サービスイメージは任意のアプリケーションを実行できますが、最も一般的なユースケースは、データベースコンテナの実行です。次に例を示します:

• MySQL
• PostgreSQL
• Redis
• JSON APIを提供するマイクロサービスの一例としてのGitLab

ストレージにデータベースを使用するコンテンツ管理システムを開発しているとします。アプリケーションのすべての機能をテストするには、データベースが必要です。このようなシナリオでは、サービスイメージとしてデータベースコンテナを実行するのが推奨されるユースケースです。

プロジェクトをビルドするたびにmysqlをインストールする代わりに、既存のイメージを使用して追加のコンテナとして実行します。

利用できるのはデータベースサービスだけではありません。必要な数のサービスを.gitlab-ci.ymlに追加したり、config.tomlを手動で変更したりできます。Docker Hubまたはプライベートコンテナレジストリにあるイメージは、サービスとして使用できます。

プライベートイメージの使用については、プライベートコンテナレジストリのイメージにアクセスするを参照してください。

サービスは、CIコンテナ自体と同じDNSサーバー、検索ドメイン、追加ホストを継承します。

サービスがジョブにリンクされる仕組み

コンテナのリンクの仕組みをより深く理解するには、コンテナのリンクに関するページをお読みください。

アプリケーションにmysqlをサービスとして追加すると、そのイメージを基にジョブコンテナにリンクされたコンテナが作成されます。

MySQLのサービスコンテナには、ホスト名mysqlでアクセスできます。データベースサービスにアクセスするには、ソケットやlocalhostではなく、mysqlというホストに接続します。詳細については、サービスにアクセスするを参照してください。

サービスのヘルスチェックの仕組み

サービスは、network accessible（ネットワーク経由でアクセスできる）追加機能を提供するようにデザインされています。MySQLやRedisのようなデータベース、またはDocker-in-Docker（DinD）を使用できるようにするdocker:dindなどがあります。実質的に、CI/CDジョブを進めるために必要で、ネットワーク経由でアクセスできるものであれば、なんでもサービスとして利用できます。
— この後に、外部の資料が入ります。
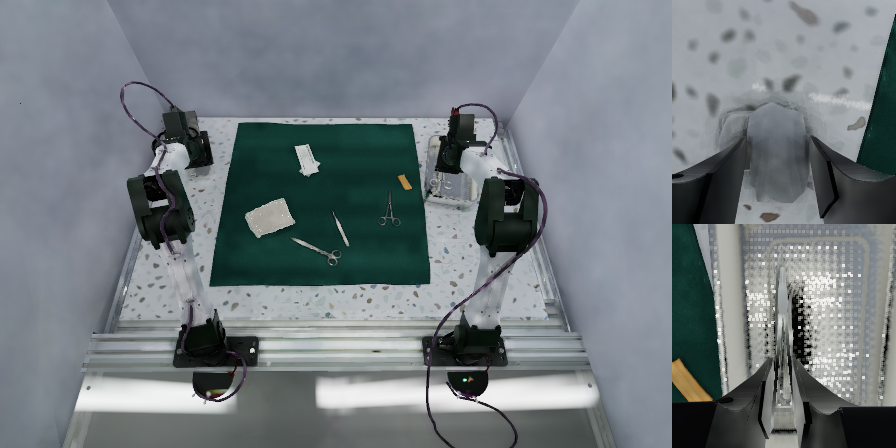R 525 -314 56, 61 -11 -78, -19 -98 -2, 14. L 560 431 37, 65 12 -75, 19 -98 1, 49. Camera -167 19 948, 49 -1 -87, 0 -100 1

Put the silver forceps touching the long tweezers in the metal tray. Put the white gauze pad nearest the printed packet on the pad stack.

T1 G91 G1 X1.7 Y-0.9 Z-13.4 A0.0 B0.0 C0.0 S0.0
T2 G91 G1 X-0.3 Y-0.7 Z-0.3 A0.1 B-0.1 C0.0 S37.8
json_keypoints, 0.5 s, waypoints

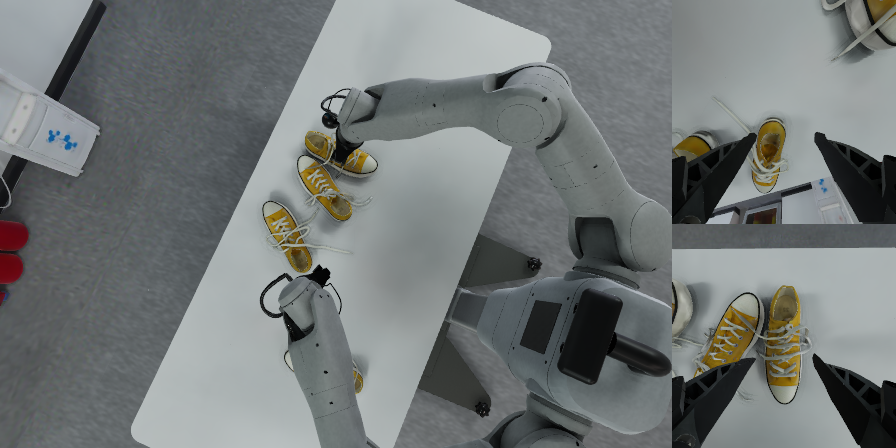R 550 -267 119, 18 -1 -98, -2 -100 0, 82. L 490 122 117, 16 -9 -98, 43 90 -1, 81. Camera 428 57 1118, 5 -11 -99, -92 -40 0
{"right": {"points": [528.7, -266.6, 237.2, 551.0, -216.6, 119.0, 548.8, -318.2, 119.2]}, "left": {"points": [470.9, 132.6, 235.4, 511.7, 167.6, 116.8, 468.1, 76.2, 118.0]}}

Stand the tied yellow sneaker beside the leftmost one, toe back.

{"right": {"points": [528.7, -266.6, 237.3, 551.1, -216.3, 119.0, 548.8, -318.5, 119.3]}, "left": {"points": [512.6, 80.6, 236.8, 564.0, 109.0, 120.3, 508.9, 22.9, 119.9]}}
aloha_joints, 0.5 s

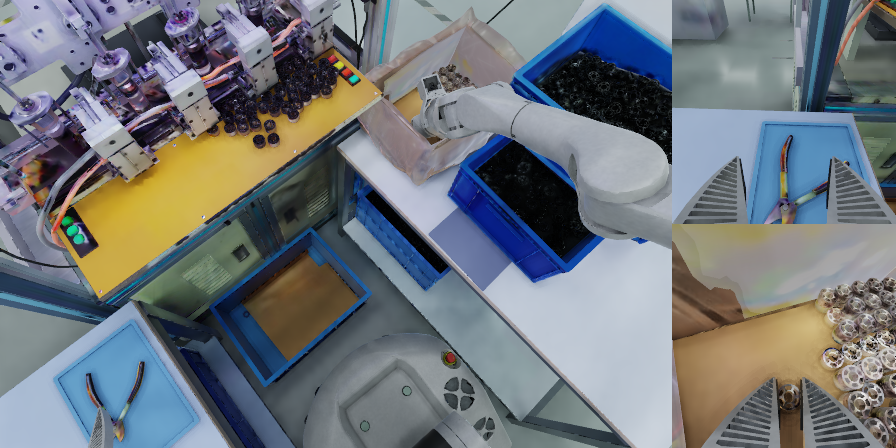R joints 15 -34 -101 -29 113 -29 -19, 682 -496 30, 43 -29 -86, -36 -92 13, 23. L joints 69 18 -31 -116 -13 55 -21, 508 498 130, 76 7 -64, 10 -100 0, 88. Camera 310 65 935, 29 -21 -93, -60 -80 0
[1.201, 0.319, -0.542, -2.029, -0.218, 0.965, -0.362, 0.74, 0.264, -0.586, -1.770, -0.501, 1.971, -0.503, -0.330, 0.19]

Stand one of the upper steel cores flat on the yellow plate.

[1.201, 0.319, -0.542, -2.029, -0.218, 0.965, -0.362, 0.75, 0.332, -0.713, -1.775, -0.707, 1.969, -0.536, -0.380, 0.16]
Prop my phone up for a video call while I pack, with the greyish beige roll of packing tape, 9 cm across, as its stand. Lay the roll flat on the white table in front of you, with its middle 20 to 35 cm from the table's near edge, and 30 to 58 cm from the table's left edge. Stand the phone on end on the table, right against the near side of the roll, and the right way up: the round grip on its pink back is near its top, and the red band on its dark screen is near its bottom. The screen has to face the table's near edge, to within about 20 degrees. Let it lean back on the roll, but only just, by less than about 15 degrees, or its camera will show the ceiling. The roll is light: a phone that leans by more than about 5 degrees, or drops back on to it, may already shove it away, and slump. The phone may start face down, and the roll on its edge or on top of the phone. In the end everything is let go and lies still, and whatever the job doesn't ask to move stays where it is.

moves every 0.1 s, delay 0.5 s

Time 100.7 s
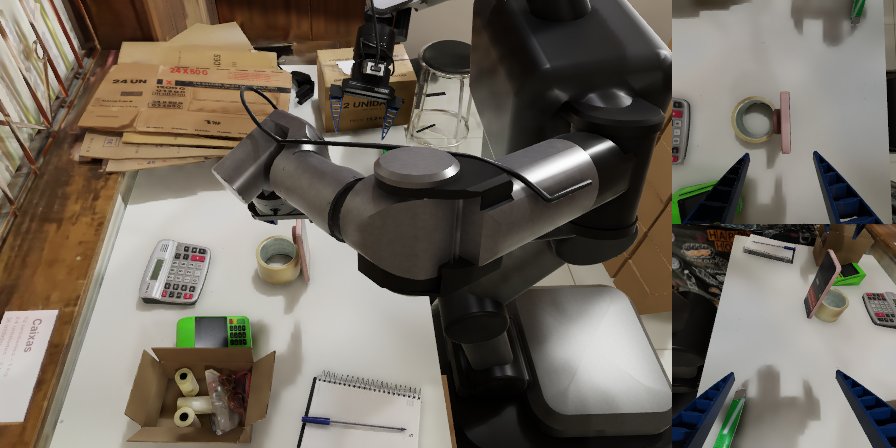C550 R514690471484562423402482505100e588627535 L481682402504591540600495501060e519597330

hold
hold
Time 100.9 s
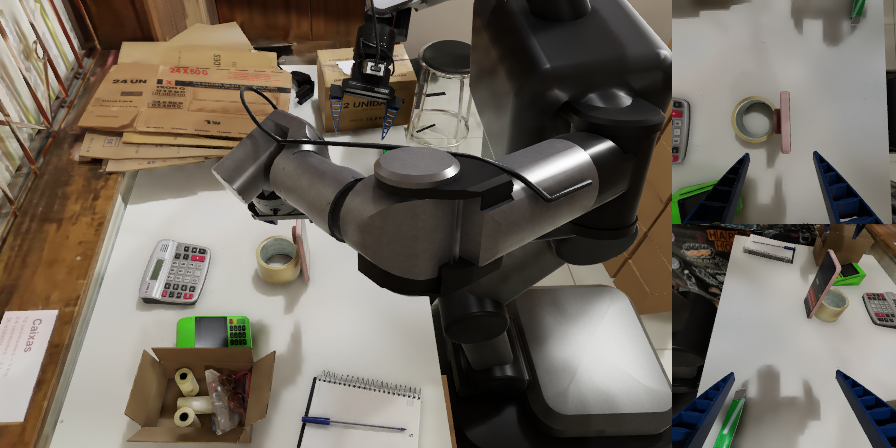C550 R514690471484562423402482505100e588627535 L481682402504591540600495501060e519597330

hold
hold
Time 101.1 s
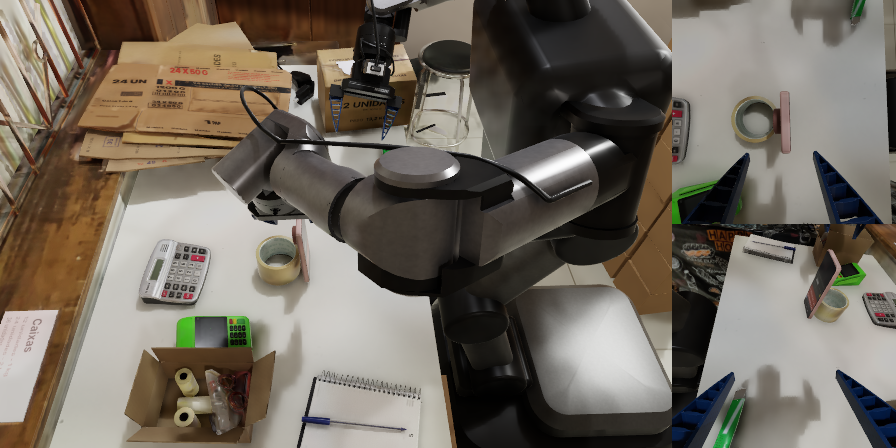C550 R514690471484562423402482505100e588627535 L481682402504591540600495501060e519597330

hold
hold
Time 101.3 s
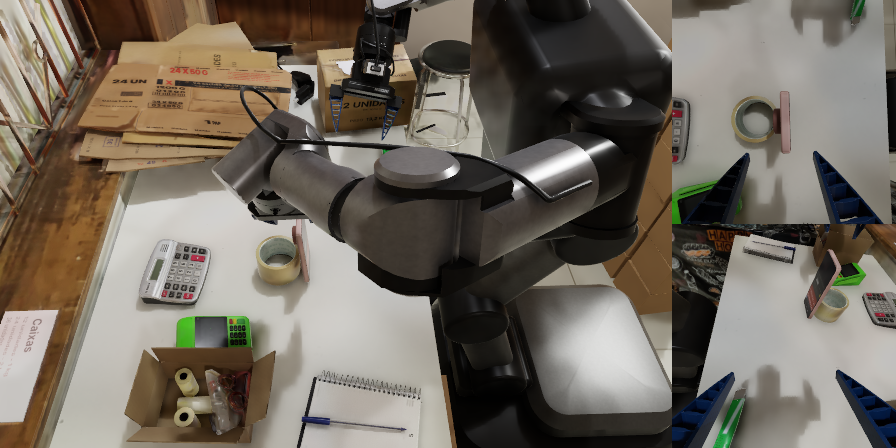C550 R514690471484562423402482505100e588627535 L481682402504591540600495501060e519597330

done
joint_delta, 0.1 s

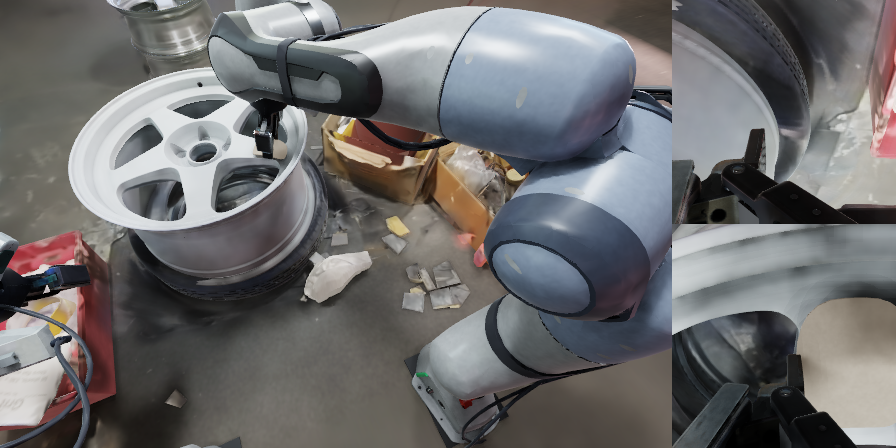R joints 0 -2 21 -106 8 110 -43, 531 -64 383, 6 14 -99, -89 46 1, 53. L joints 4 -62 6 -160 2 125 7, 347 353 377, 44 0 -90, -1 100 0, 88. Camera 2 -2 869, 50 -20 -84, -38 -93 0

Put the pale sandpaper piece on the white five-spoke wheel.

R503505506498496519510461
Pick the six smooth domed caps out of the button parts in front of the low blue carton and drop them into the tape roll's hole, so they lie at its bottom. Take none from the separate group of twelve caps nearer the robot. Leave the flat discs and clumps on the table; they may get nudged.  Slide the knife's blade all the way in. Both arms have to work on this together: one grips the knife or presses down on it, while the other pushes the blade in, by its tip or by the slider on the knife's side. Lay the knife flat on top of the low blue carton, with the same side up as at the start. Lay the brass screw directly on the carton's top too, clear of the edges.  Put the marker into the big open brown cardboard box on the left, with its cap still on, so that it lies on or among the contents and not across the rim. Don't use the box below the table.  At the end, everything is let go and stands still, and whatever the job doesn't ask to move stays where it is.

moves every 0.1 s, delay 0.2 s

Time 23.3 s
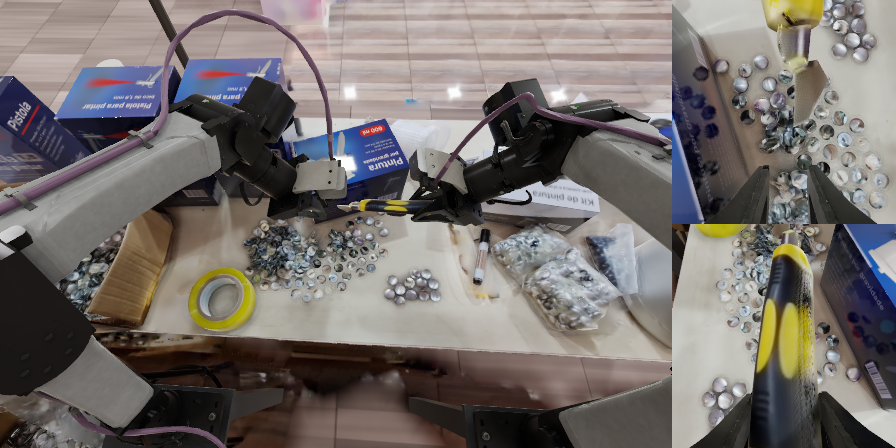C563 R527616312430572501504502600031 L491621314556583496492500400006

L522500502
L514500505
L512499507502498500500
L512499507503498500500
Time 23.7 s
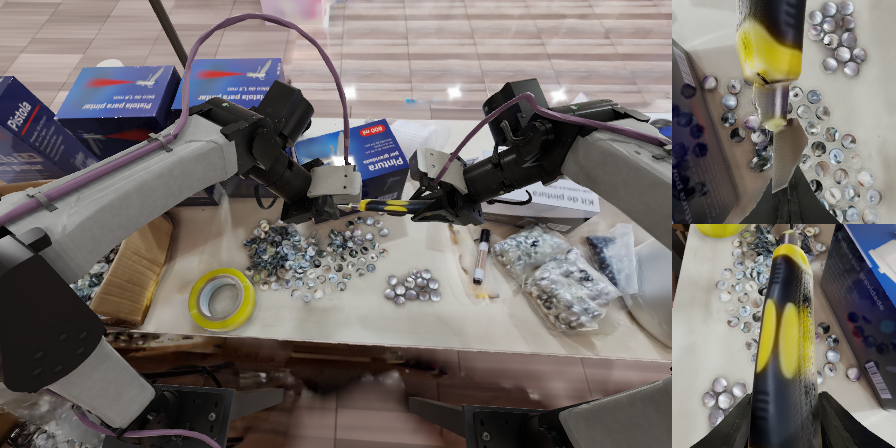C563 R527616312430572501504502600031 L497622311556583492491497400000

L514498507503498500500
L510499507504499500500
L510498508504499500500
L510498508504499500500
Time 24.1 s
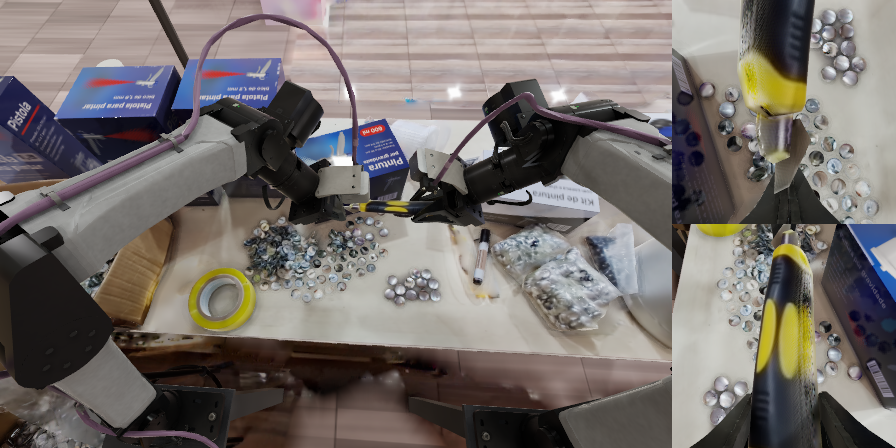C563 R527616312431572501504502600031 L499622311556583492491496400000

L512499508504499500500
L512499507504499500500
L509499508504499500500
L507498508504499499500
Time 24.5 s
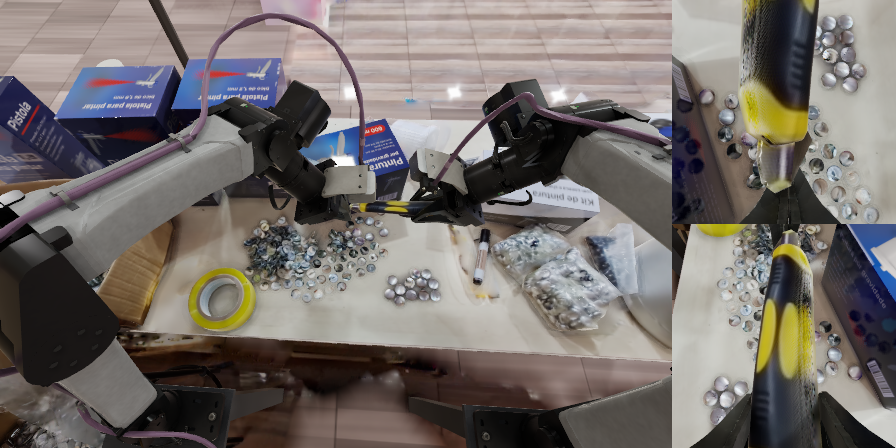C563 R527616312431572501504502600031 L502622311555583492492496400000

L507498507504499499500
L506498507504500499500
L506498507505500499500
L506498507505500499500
これが確実に機能するように、Runnerは以下を行います:

1. デフォルトでコンテナから公開されているポートをチェックします。
2. これらのポートにアクセスできるようになるまで待機する特別なコンテナを起動します。

チェックの第2段階が失敗した場合、次の警告が表示されます: *** WARNING: Service XYZ probably didn't start properly。この問題は、次の理由で発生する可能性があります:

• サービスで公開されているポートがない。
• サービスがタイムアウト前に正常に開始されず、ポートが応答していない。

ほとんどの場合、この警告はジョブに影響しますが、警告が表示されてもジョブが成功する場合があります。例:

• 警告が出た直後にサービスが開始され、リンクされたサービスをジョブが最初から使用していない場合。この場合、ジョブがサービスにアクセスする必要が生じた時点では、サービスはすでに開始され接続を待機していた可能性があります。
• サービスコンテナがネットワーキングサービスを何も提供しておらず、ジョブのディレクトリで何らかの処理を行っている場合（すべてのサービスには、/buildsの下にジョブディレクトリがボリュームとしてマウントされています）。その場合、サービスが処理を担い、ジョブはサービスに接続しようとしないため、失敗しません。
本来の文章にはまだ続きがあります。